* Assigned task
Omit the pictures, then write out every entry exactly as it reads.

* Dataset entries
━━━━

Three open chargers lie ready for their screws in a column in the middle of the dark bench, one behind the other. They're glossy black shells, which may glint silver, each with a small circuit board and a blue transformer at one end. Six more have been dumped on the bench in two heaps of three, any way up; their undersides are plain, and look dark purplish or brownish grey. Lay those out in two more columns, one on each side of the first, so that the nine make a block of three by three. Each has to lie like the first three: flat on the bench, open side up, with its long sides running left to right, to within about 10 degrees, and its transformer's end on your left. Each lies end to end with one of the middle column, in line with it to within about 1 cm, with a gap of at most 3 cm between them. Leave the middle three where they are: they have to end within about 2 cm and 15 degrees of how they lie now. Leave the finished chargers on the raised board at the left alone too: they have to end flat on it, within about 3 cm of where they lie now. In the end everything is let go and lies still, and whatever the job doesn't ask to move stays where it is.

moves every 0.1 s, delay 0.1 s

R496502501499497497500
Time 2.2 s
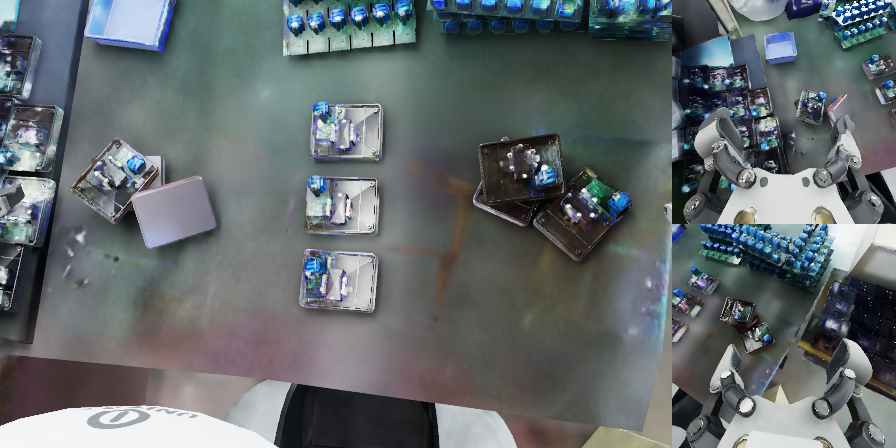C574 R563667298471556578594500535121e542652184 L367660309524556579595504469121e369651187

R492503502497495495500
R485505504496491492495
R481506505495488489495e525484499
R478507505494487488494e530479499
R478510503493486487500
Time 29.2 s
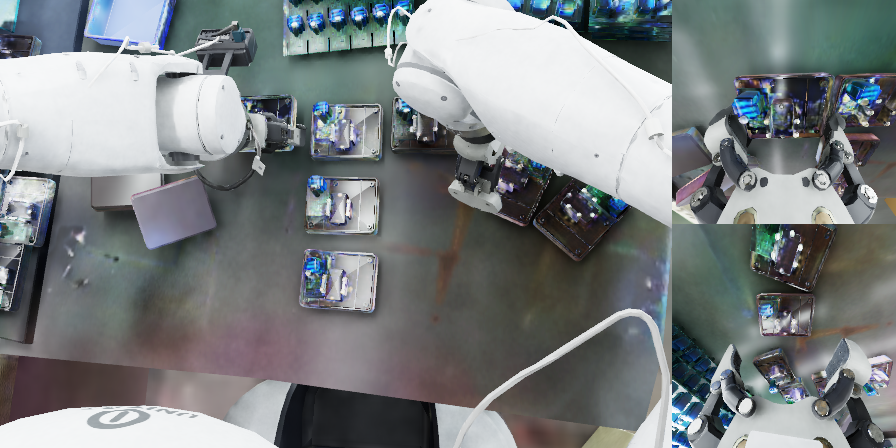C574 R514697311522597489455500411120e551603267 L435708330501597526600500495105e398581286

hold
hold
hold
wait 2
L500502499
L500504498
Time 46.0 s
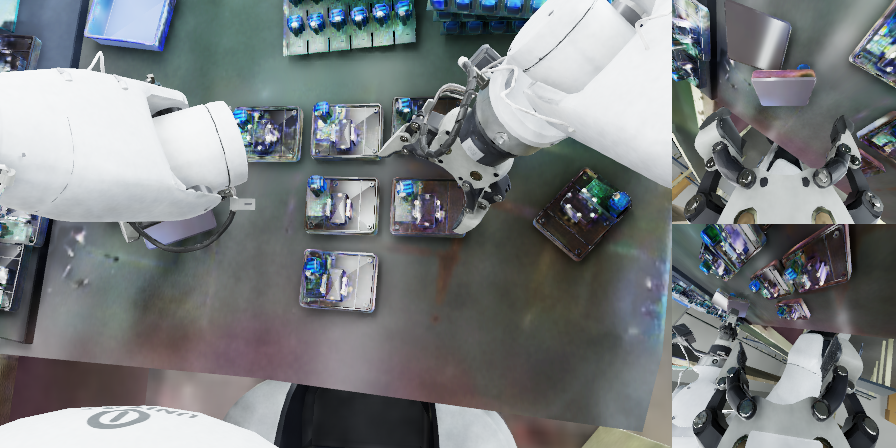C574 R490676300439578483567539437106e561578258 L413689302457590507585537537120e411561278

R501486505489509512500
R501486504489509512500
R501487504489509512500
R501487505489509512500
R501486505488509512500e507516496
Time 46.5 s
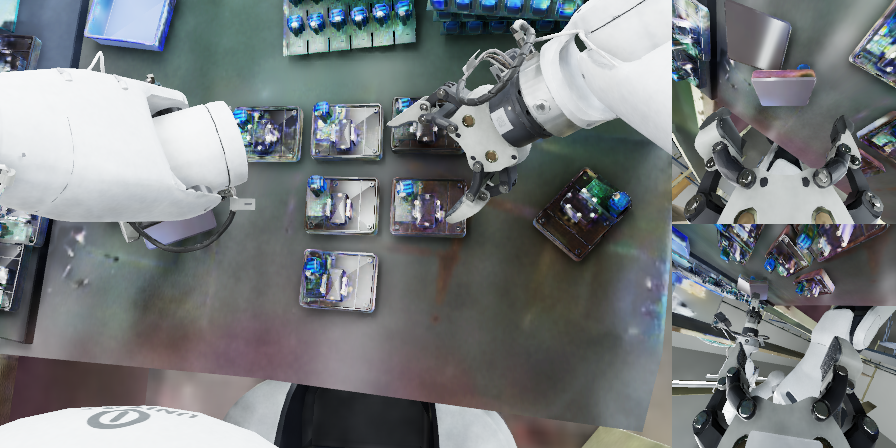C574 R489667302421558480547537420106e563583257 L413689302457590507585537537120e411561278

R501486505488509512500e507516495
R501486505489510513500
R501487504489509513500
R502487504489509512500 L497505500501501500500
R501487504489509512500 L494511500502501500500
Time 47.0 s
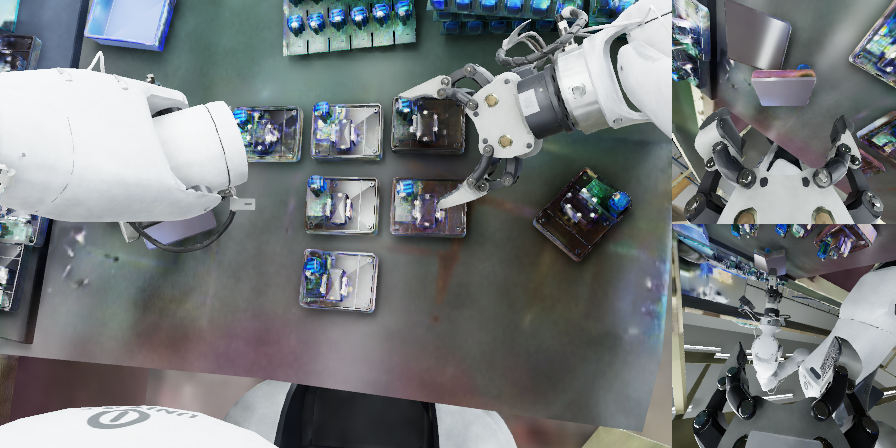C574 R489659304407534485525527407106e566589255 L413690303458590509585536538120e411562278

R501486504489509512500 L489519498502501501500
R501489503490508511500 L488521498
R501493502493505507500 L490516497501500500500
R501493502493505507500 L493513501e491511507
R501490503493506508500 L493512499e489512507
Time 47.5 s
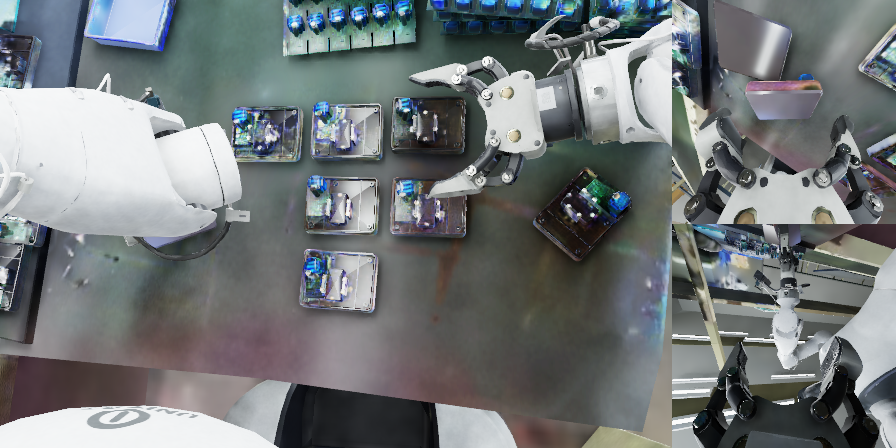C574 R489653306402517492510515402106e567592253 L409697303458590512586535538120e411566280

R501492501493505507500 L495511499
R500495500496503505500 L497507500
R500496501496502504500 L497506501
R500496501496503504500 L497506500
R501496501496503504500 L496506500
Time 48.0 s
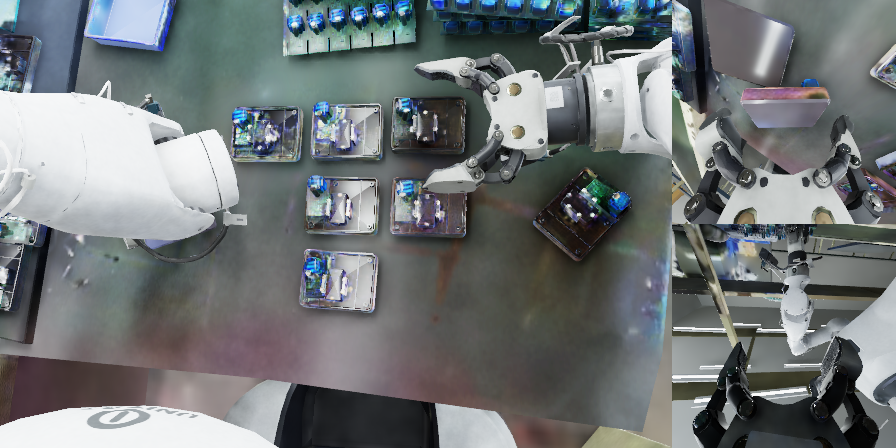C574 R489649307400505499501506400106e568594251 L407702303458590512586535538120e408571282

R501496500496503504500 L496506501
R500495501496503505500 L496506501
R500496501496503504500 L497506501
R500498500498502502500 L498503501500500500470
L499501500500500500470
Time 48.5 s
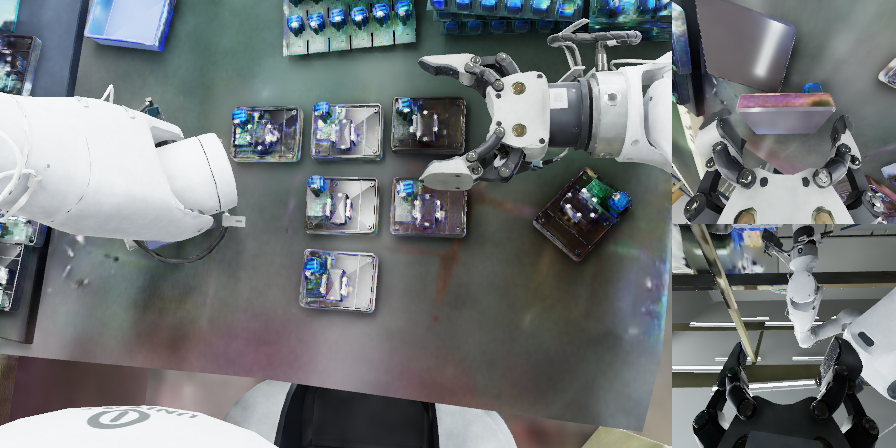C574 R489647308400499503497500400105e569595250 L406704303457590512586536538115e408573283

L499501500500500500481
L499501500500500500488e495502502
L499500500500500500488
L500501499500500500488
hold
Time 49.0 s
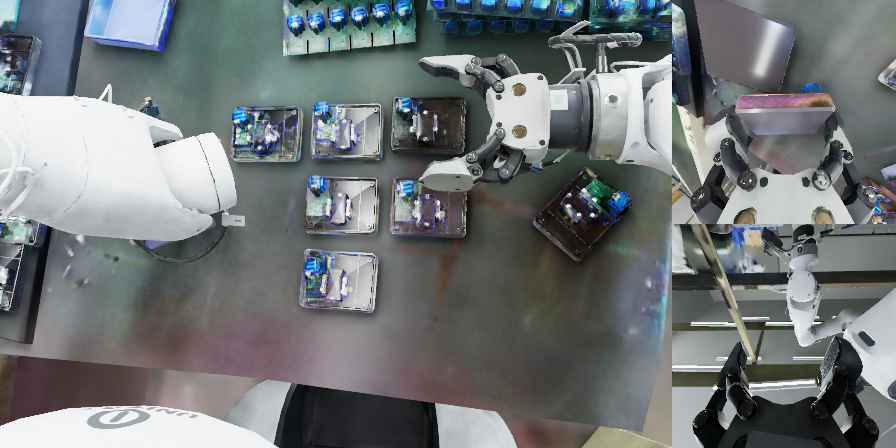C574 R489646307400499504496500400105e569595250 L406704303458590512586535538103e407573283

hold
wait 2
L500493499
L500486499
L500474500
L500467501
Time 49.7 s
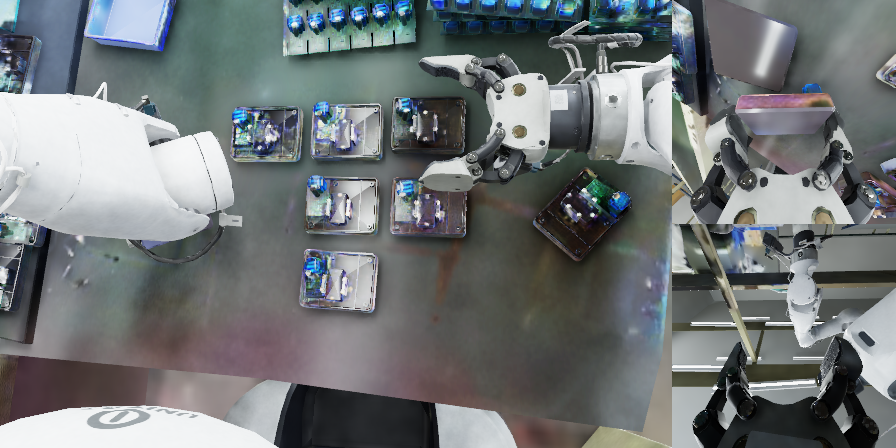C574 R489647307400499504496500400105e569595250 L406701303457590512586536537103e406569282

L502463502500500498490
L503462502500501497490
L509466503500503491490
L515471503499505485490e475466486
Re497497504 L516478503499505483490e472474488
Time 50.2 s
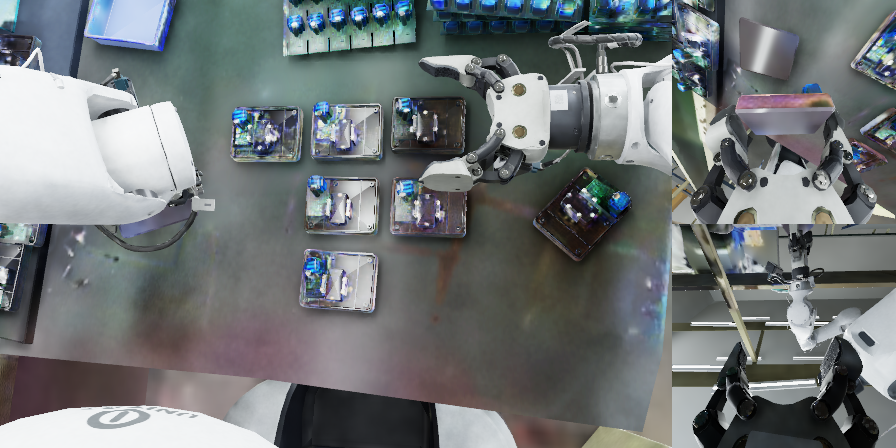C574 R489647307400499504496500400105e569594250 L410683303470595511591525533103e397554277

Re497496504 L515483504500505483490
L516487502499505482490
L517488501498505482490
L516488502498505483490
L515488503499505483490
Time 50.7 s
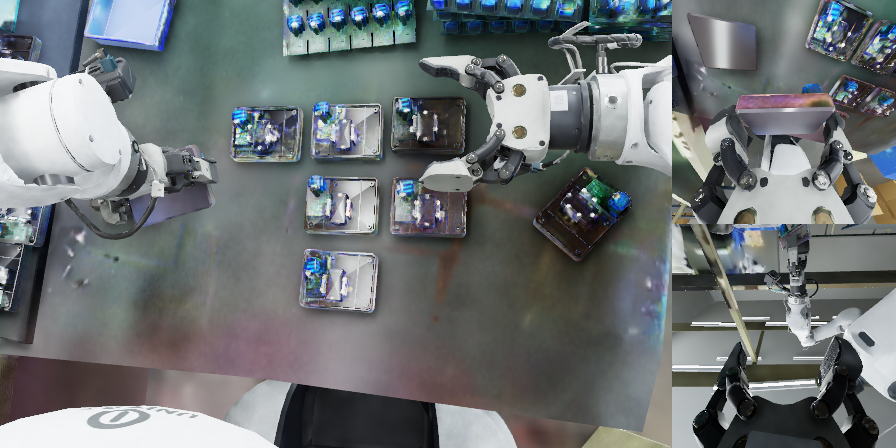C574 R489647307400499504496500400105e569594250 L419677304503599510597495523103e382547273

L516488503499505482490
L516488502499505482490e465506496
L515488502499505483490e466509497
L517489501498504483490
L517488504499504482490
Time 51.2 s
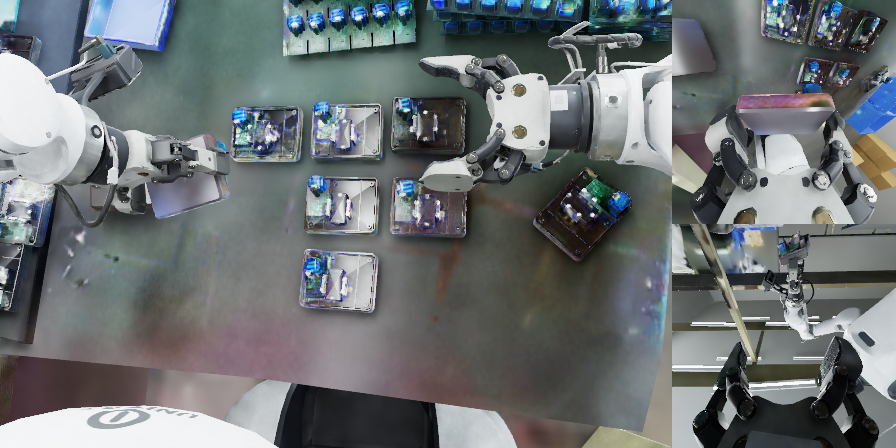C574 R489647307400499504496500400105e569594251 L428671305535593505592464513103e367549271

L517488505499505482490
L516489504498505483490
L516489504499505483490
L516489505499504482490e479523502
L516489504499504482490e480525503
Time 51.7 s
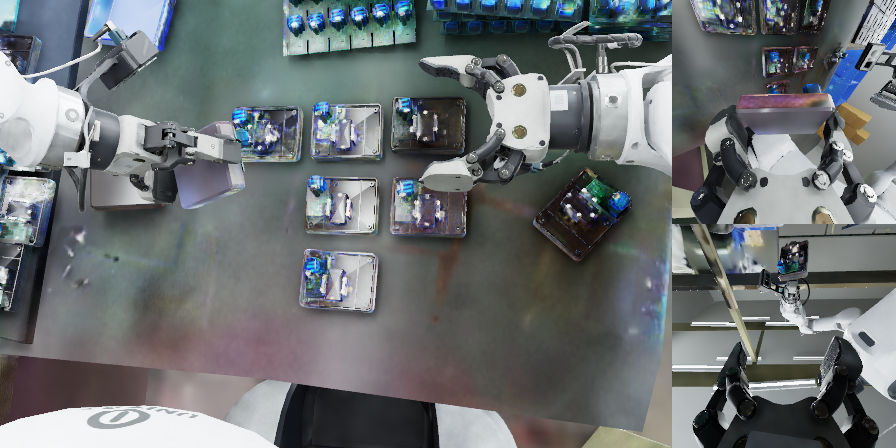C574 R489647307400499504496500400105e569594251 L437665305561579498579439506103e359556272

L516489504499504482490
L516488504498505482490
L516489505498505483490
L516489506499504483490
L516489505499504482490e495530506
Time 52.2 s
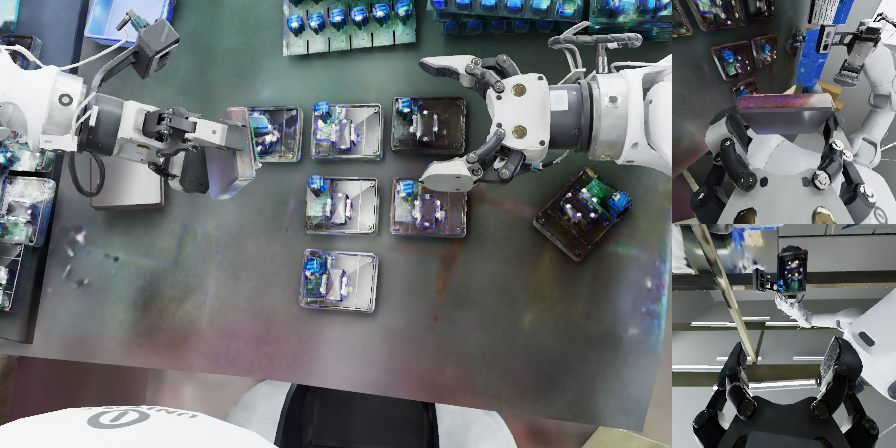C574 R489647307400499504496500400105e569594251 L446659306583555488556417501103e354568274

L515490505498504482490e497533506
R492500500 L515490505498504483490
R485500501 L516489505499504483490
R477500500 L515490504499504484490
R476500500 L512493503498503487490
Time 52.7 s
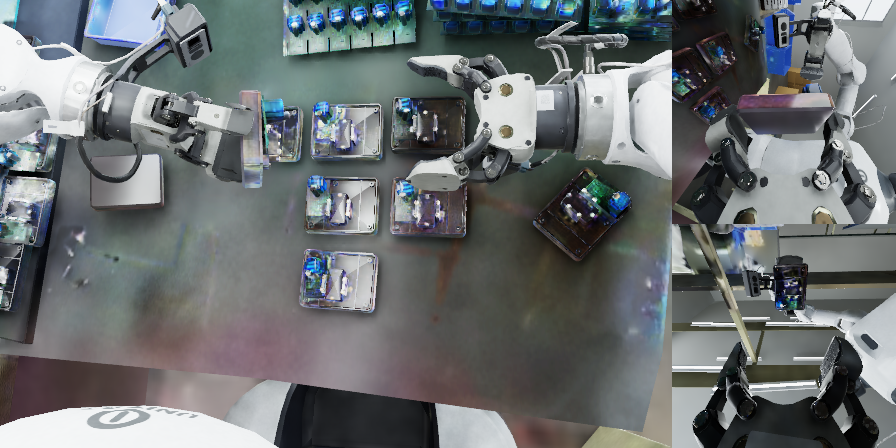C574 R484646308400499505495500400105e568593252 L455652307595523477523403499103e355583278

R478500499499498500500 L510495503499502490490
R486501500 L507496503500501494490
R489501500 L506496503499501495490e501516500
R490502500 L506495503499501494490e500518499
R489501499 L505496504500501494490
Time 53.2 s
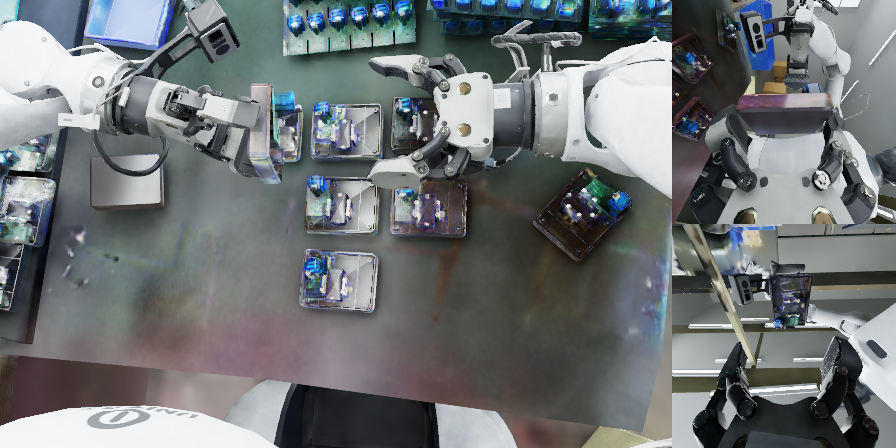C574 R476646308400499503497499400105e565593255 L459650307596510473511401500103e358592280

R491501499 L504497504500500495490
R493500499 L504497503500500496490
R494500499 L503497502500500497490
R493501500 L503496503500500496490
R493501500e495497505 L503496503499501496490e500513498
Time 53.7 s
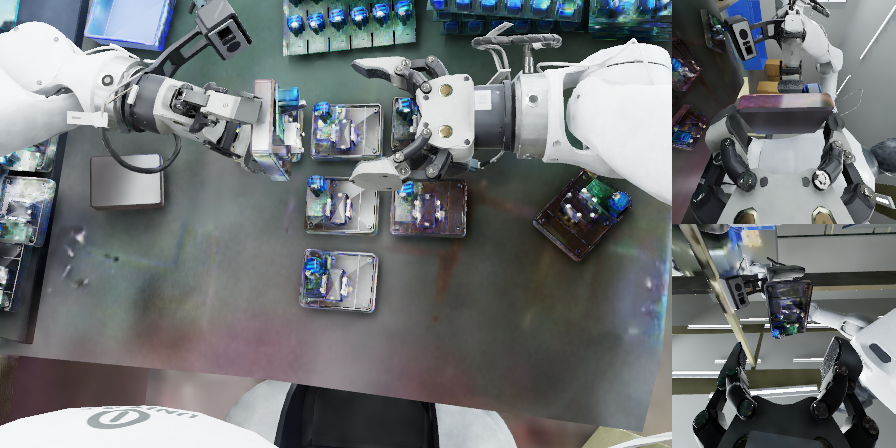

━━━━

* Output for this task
Three open chargers lie ready for their screws in a column in the middle of the dark bench, one behind the other. They're glossy black shells, which may glint silver, each with a small circuit board and a blue transformer at one end. Six more have been dumped on the bench in two heaps of three, any way up; their undersides are plain, and look dark purplish or brownish grey. Lay those out in two more columns, one on each side of the first, so that the nine make a block of three by three. Each has to lie like the first three: flat on the bench, open side up, with its long sides running left to right, to within about 10 degrees, and its transformer's end on your left. Each lies end to end with one of the middle column, in line with it to within about 1 cm, with a gap of at most 3 cm between them. Leave the middle three where they are: they have to end within about 2 cm and 15 degrees of how they lie now. Leave the finished chargers on the raised board at the left alone too: they have to end flat on it, within about 3 cm of where they lie now. In the end everything is let go and lies still, and whatever the job doesn't ask to move stays where it is.

moves every 0.1 s, delay 0.1 s

R496502501499497497500
Time 2.2 s
C574 R563667298471556578594500535121e542652184 L367660309524556579595504469121e369651187

R492503502497495495500
R485505504496491492495
R481506505495488489495e525484499
R478507505494487488494e530479499
R478510503493486487500
Time 29.2 s
C574 R514697311522597489455500411120e551603267 L435708330501597526600500495105e398581286

hold
hold
hold
wait 2
L500502499
L500504498
Time 46.0 s
C574 R490676300439578483567539437106e561578258 L413689302457590507585537537120e411561278

R501486505489509512500
R501486504489509512500
R501487504489509512500
R501487505489509512500
R501486505488509512500e507516496
Time 46.5 s
C574 R489667302421558480547537420106e563583257 L413689302457590507585537537120e411561278

R501486505488509512500e507516495
R501486505489510513500
R501487504489509513500
R502487504489509512500 L497505500501501500500
R501487504489509512500 L494511500502501500500
Time 47.0 s
C574 R489659304407534485525527407106e566589255 L413690303458590509585536538120e411562278

R501486504489509512500 L489519498502501501500
R501489503490508511500 L488521498
R501493502493505507500 L490516497501500500500
R501493502493505507500 L493513501e491511507
R501490503493506508500 L493512499e489512507
Time 47.5 s
C574 R489653306402517492510515402106e567592253 L409697303458590512586535538120e411566280

R501492501493505507500 L495511499
R500495500496503505500 L497507500
R500496501496502504500 L497506501
R500496501496503504500 L497506500
R501496501496503504500 L496506500
Time 48.0 s
C574 R489649307400505499501506400106e568594251 L407702303458590512586535538120e408571282

R501496500496503504500 L496506501
R500495501496503505500 L496506501
R500496501496503504500 L497506501
R500498500498502502500 L498503501500500500470
L499501500500500500470
Time 48.5 s
C574 R489647308400499503497500400105e569595250 L406704303457590512586536538115e408573283

L499501500500500500481
L499501500500500500488e495502502
L499500500500500500488
L500501499500500500488
hold
Time 49.0 s
C574 R489646307400499504496500400105e569595250 L406704303458590512586535538103e407573283

hold
wait 2
L500493499
L500486499
L500474500
L500467501
Time 49.7 s
C574 R489647307400499504496500400105e569595250 L406701303457590512586536537103e406569282

L502463502500500498490
L503462502500501497490
L509466503500503491490
L515471503499505485490e475466486
Re497497504 L516478503499505483490e472474488
Time 50.2 s
C574 R489647307400499504496500400105e569594250 L410683303470595511591525533103e397554277

Re497496504 L515483504500505483490
L516487502499505482490
L517488501498505482490
L516488502498505483490
L515488503499505483490
Time 50.7 s
C574 R489647307400499504496500400105e569594250 L419677304503599510597495523103e382547273

L516488503499505482490
L516488502499505482490e465506496
L515488502499505483490e466509497
L517489501498504483490
L517488504499504482490
Time 51.2 s
C574 R489647307400499504496500400105e569594251 L428671305535593505592464513103e367549271

L517488505499505482490
L516489504498505483490
L516489504499505483490
L516489505499504482490e479523502
L516489504499504482490e480525503
Time 51.7 s
C574 R489647307400499504496500400105e569594251 L437665305561579498579439506103e359556272

L516489504499504482490
L516488504498505482490
L516489505498505483490
L516489506499504483490
L516489505499504482490e495530506
Time 52.2 s
C574 R489647307400499504496500400105e569594251 L446659306583555488556417501103e354568274

L515490505498504482490e497533506
R492500500 L515490505498504483490
R485500501 L516489505499504483490
R477500500 L515490504499504484490
R476500500 L512493503498503487490
Time 52.7 s
C574 R484646308400499505495500400105e568593252 L455652307595523477523403499103e355583278

R478500499499498500500 L510495503499502490490
R486501500 L507496503500501494490
R489501500 L506496503499501495490e501516500
R490502500 L506495503499501494490e500518499
R489501499 L505496504500501494490
Time 53.2 s
C574 R476646308400499503497499400105e565593255 L459650307596510473511401500103e358592280

R491501499 L504497504500500495490
R493500499 L504497503500500496490
R494500499 L503497502500500497490
R493501500 L503496503500500496490
R493501500e495497505 L503496503499501496490e500513498
Time 53.7 s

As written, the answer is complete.